Lawrence Hill edition (USA, 1984)

Avon paper edition (USA, 1986)

Angus & Robertson edition (Australia & the UK, 1985)

photo of my father and me on back of the Angus & Robertson edition

iUniverse edition under the Author's Guild back-in-print imprint (2000)

My father is on the right, his friend Andor "Andy" Landeren is on the left

my father at home after the war

The Hotel Tacloban

I began The Hotel Tacloban in 1981. I was living in Manchester, New Hampshire and my father was in New York recovering from his second open heart surgery. He called from Briarcliff and asked if I still wanted to be a writer, which had been my ambition for many years. I said "Yes," and he said, "Come on home. I've got a story to tell you."

We hadn't spoken much in the past ten years. We'd grown estranged. But I cared for him and was curious to hear what he had to say.

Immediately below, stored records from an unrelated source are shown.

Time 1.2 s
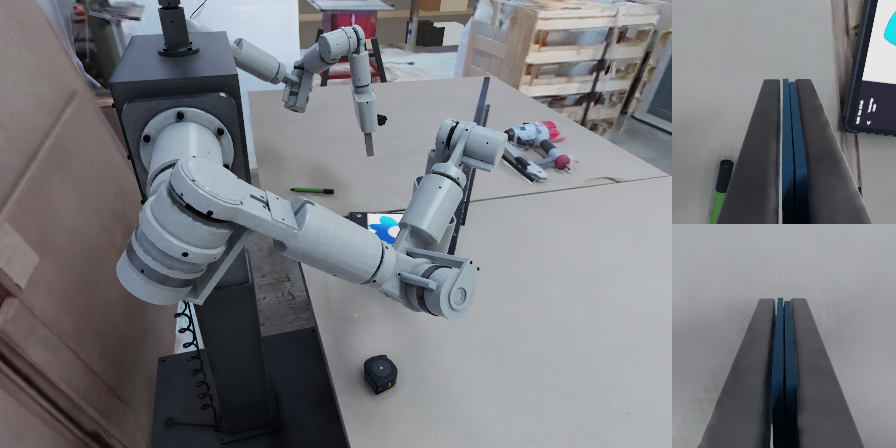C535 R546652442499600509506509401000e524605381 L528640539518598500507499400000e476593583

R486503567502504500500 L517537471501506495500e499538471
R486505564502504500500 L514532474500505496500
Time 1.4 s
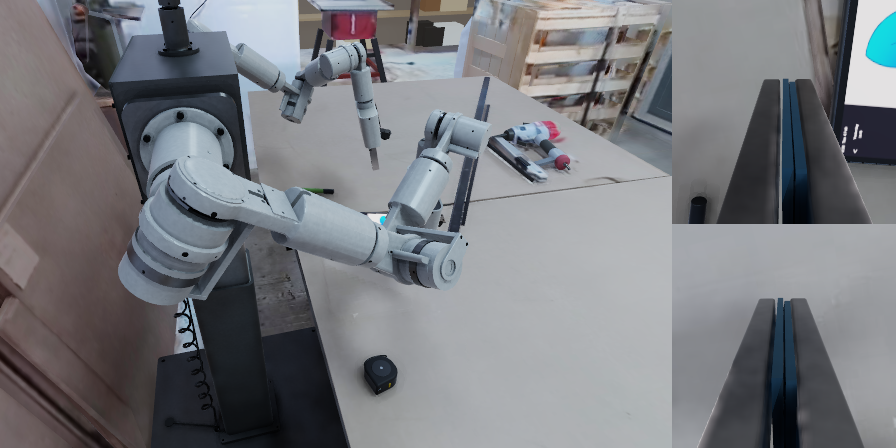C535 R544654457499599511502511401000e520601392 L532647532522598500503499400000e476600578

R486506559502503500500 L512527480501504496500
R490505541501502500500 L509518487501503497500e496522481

So I drove down.

I sat on the floor of my parent's apartment while he sat on the couch. He was very emotional and said that he'd had a hard time in the Intensive Care room after surgery. He'd been having terrible nightmares and was disturbing the other patients to the point that the hospital moved him into a private room. A psychiatrist was sent to visit him and after several sessions, in the hospital and afterwards as a out-patient, the psychiatrist told my father that if he ever wanted to get better, he would have to tell what happened to him in the war - in combat as a POW.

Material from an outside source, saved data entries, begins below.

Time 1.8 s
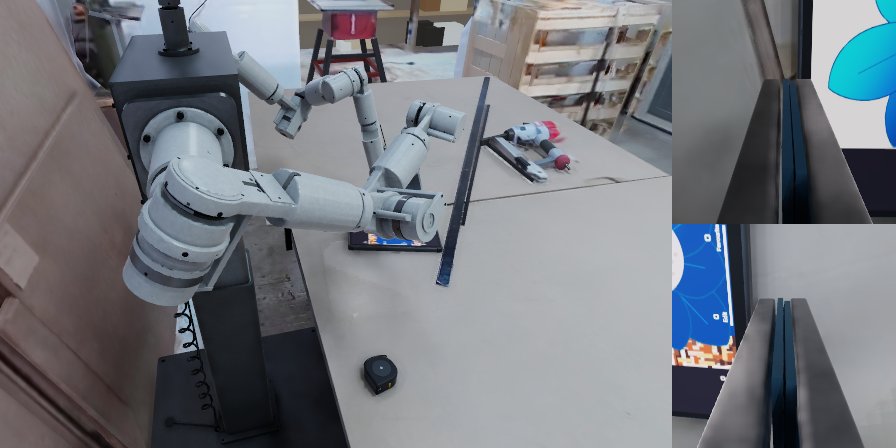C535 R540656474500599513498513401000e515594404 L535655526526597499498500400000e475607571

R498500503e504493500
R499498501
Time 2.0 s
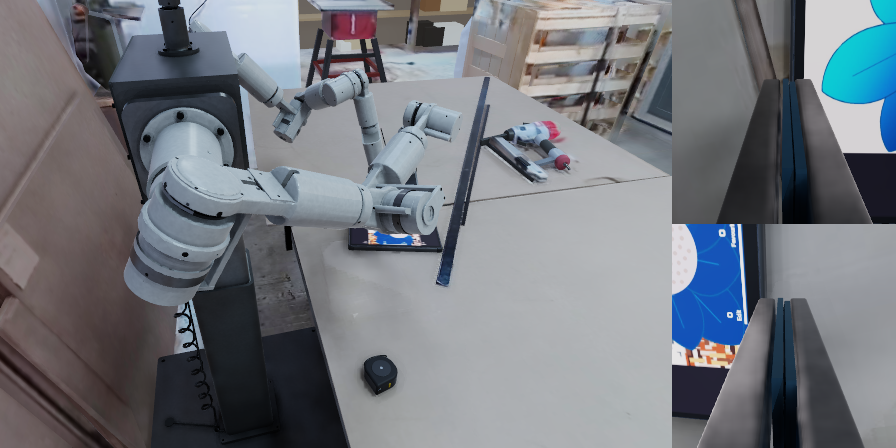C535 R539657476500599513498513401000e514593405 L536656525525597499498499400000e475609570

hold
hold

That's how people deal with PTSD. They talk about it.

It was a tremendous breakthrough for me as a writer, and as a father and son forming a bond. As he told me the story of what happened to him in New Guinea and later in the Philippines in the prisoner of war camp called The Hotel Tacloban, we realized that neither of us was responsible for our being estranged: the war, and in particular the people who wage war, were responsible. That's what The Hotel Tacloban is about.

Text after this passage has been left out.